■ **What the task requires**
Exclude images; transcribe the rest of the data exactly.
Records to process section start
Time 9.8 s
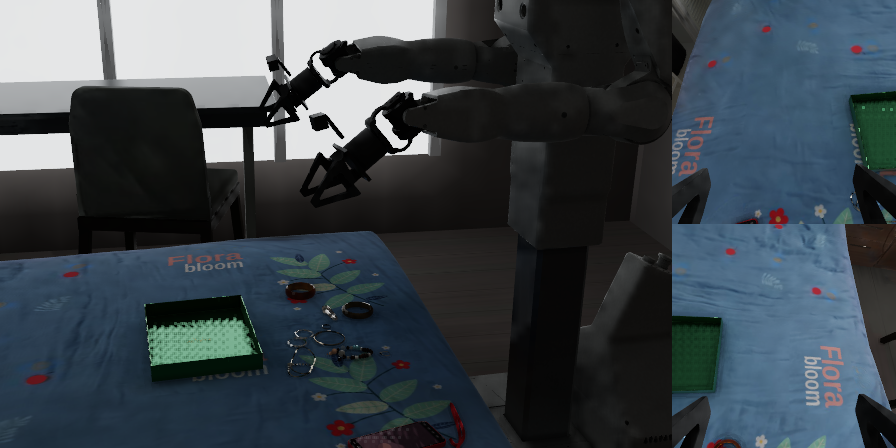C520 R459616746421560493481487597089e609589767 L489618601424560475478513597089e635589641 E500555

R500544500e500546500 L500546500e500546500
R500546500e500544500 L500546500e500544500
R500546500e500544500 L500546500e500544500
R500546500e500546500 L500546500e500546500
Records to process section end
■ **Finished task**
Time 9.8 s
C520 R459616746421560493481487597089e609589767 L489618601424560475478513597089e635589641 E500555

R500544500e500546500 L500546500e500546500
R500546500e500544500 L500546500e500544500
R500546500e500544500 L500546500e500544500
R500546500e500546500 L500546500e500546500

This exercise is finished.